The Promise and Perils of Tourism-Led Growth
Lucio Baccaro, Reto Bürgisser (University of Vienna), Donato Di Carlo (LSE)
Tourism-led growth is an increasingly prevalent growth model, especially in small regions and, in some cases, entire national economies. Centered on providing services to non-resident consumers, it functions as a form of export-led growth, yet with distinctive dynamics. Unlike traditional export models linked to price moderation or deflation, tourism often drives inflation, especially in real estate, raising living costs and reshaping local economies. These pressures can displace residents, weaken manufacturing and other tradable sectors, and generate precarious, low-productivity employment. Benefits largely accrue to property owners, tourism entrepreneurs, and ancillary service providers, while wage earners in non-tourism industries face higher costs without proportional gains.
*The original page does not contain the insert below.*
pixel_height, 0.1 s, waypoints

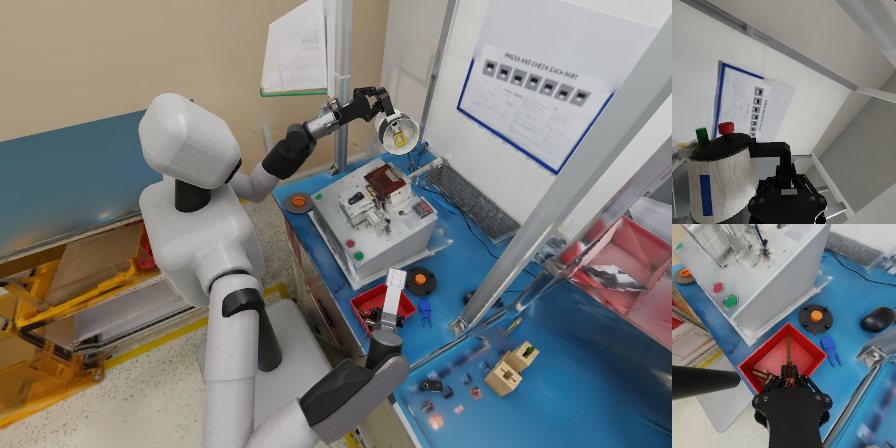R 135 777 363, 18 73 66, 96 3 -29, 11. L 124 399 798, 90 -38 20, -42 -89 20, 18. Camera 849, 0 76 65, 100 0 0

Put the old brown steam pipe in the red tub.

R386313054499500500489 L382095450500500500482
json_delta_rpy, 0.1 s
This uneven distribution fosters social and generational tensions, exemplified by rising opposition to “overtourism.” This research examines the political economy of tourism-led growth through growth model theory, focusing on the coalitions that sustain or resist it. Particular attention is given to the role of “diffuse hospitality” platforms such as airbnb in broadening support for tourism expansion. Based on surveys and fieldwork in Italian cities and regions, with comparative analysis planned for Spain, Portugal, and Greece, the study evaluates the sustainability and distributive consequences of tourism-driven development.